О чем они там говорят? Все это звук пустой. Бодрячки-здоровячки, они переступают своими подкованными башмаками через порог моей черепушки, и когда я, в ожидании удара, ищу, где бы мне спрятаться, снова находят меня среди всей этой пустоты и решительно хватают за руку. Держат так, что мне и пальцем не пошевелить. Слышны их начальственные крики. Я давно уже смирился! Меня и сегодня ведут за руку мужчина и женщина, несокрушимые оптимисты, они спят и видят собственный коттедж, который все еще мечтают построить. Несмотря на все усилия, они до сих пор довели дело только до половины. Остальное должны доделать мы, пропащие, каждый берет пару кирпичей, чашку цементного раствора и платит в кассу. Самообслуживание.

Это его завтрак. Итак, прошу, марш наверх в мою маленькую комнатушку, где воспоминание о моих прежних первопроходческих успехах топчется на полустанке, сносив ноги до задницы. Но если поезда не ходят, какой уж тут полустанок? Скажите, когда отправление? С рельсов сходить поезду нет нужды, он ведь должен ходить по расписанию. Нет такой жизни, которая бы катила всегда по прямой. Без нас, живущих, никто не вправе решать, ходить ли здесь тринадцатому номеру быстро, но нерегулярно, не как часы. Между тем маршрут окончательно решили изменить, и автобус диковинным извилистым путем идет вниз до Альзерштрассе. Я давно уже вышел в тираж, ничего не хочу, не хочу даже столкнуться с Ничто, потому что последнее мне могли подарить уже много лет назад, если бы я только пожелал этого всерьез. Здорово они придумали — показать мне Ничто. Ну, хотите ли вы этого сейчас или нет? У нас самообслуживание. В следующем году мы вас больше не станем спрашивать, будете довольствоваться тем, что у нас останется на складе.

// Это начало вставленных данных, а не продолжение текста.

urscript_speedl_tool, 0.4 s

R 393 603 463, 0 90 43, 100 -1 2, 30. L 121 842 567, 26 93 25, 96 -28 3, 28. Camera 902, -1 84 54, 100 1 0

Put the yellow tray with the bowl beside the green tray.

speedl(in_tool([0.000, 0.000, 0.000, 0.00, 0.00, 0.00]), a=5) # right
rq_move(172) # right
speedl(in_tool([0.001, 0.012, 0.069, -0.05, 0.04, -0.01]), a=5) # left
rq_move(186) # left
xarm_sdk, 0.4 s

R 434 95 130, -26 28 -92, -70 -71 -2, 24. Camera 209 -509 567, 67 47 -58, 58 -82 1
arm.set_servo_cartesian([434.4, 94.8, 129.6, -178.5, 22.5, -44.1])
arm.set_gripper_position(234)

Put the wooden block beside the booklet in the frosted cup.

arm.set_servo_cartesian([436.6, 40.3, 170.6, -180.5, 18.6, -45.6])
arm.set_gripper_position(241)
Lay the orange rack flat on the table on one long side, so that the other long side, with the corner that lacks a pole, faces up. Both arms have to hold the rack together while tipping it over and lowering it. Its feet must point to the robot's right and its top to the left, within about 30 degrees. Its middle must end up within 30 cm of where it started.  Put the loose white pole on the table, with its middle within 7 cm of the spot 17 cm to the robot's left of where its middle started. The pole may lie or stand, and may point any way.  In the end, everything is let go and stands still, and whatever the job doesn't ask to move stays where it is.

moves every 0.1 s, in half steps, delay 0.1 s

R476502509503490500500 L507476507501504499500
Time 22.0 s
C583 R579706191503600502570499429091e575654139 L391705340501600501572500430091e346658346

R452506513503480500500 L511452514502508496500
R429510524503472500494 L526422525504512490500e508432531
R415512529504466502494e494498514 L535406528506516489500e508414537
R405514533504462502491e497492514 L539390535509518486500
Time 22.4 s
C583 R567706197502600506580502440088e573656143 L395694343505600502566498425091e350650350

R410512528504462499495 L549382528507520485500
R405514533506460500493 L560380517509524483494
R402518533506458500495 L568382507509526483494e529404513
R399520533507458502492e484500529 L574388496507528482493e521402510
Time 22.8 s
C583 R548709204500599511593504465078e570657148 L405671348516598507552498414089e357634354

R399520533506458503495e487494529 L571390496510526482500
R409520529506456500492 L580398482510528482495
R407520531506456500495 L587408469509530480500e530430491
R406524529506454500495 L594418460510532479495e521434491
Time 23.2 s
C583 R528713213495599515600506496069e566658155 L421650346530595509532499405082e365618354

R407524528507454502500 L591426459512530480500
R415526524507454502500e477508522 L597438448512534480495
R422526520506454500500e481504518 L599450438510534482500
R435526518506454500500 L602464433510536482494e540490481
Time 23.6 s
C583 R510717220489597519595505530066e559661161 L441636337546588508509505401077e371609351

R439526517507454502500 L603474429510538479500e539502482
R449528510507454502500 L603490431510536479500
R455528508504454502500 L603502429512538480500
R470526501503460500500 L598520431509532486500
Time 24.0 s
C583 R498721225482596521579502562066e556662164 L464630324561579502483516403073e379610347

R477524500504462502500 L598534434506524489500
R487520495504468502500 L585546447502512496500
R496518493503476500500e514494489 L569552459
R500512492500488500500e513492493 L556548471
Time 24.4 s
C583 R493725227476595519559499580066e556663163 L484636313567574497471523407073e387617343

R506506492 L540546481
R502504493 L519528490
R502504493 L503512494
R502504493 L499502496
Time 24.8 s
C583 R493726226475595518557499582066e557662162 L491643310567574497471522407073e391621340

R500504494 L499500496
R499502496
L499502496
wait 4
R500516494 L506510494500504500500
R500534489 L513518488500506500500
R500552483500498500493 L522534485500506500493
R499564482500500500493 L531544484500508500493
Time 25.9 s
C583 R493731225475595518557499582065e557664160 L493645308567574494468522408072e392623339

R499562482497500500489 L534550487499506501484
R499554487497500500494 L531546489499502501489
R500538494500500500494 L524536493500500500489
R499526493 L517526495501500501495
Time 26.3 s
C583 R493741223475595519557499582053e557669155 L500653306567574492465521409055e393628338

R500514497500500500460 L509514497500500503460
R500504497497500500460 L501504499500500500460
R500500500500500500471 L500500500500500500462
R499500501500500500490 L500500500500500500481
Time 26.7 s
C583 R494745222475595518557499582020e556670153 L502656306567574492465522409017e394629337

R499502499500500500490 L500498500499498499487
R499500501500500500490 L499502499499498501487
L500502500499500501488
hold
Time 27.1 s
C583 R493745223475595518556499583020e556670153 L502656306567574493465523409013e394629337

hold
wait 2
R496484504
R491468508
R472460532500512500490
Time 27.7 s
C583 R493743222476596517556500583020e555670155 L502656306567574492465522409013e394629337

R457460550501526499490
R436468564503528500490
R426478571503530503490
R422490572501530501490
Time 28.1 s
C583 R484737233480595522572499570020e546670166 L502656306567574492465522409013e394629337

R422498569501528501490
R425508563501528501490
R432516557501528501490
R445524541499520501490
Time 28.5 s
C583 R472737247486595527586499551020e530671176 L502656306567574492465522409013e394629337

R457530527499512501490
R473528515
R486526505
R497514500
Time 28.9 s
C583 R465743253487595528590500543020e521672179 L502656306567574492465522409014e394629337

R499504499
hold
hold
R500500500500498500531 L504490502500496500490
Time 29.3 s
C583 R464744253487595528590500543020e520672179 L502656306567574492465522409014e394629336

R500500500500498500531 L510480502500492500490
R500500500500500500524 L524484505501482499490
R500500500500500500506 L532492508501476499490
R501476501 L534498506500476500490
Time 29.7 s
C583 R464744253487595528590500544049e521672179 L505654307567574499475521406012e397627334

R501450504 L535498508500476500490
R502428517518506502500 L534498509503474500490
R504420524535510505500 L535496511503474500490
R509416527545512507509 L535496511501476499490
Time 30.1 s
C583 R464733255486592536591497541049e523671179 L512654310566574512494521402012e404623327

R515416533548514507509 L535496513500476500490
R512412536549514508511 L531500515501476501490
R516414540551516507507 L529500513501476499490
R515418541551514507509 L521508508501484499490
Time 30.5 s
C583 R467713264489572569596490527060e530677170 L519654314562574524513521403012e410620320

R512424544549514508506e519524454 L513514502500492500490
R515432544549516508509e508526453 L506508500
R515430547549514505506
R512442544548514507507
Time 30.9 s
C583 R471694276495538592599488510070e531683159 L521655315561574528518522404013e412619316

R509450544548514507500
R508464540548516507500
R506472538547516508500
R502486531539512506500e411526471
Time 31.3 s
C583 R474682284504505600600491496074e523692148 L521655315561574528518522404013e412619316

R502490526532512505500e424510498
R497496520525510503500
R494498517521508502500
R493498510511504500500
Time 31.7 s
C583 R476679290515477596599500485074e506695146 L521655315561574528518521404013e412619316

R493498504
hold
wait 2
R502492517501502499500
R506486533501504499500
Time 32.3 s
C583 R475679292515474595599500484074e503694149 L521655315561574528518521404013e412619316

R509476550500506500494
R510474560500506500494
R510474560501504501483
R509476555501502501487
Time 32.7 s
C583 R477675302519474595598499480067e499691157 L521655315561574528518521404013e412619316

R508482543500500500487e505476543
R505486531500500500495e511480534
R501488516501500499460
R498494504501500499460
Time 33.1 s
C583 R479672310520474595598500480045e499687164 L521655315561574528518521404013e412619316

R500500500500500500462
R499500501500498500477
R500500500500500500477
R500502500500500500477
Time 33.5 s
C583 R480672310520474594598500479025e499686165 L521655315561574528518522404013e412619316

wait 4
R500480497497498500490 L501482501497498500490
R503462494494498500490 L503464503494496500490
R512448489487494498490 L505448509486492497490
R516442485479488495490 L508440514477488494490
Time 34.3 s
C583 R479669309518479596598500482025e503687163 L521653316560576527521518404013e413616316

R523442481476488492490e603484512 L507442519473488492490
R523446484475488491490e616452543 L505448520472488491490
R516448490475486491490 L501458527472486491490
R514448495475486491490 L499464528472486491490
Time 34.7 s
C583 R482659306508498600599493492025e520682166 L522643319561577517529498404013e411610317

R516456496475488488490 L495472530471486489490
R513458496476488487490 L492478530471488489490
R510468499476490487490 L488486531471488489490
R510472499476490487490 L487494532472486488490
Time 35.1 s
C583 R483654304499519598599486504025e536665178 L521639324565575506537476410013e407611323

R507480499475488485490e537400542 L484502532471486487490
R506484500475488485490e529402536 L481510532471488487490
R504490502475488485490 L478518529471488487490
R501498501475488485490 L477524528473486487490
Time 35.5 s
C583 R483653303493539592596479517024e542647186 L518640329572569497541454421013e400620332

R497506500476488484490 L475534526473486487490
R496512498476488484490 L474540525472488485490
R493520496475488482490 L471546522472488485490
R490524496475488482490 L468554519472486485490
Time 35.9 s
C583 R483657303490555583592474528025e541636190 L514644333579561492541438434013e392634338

Тогда, как и сегодня, я ничего не требовал для себя, стало быть, теперь, хоть и слишком поздно, меня приносят в дар. Хотя нет, нет: Лонели придется все-таки раскошелиться! Это будет ей, конечно, чертовски трудно. Столько денег всего лишь за мое мясо, это ведь не продукт длительного хранения, да и Лонели тоже не вечная. Пожалуйста, пожалуйста. Это понятно, что мне, чужаку, не может быть разрешено время от времени бесцеремонно выставлять себя напоказ публике и с треском, словно двустворчатую дверь, открывать и закрывать ширинку, пока одна из створок не треснет меня по башке. С некоторых пор мне ничего не запрещают и никуда не зовут. В конце концов, я не какой-нибудь турист. Я совершаю профессиональные туры. Часто и с удовольствием езжу на велосипеде. Но моя жена Лонели никогда не разрешает мне отклоняться от ее маршрута. Ну, тогда я отклоняюсь от самого себя. Но теперь я слишком долго не встречал самого себя. Почему мне снова и снова попадается по пути так много других? И, конечно же, не дома с царящей там неизвестностью.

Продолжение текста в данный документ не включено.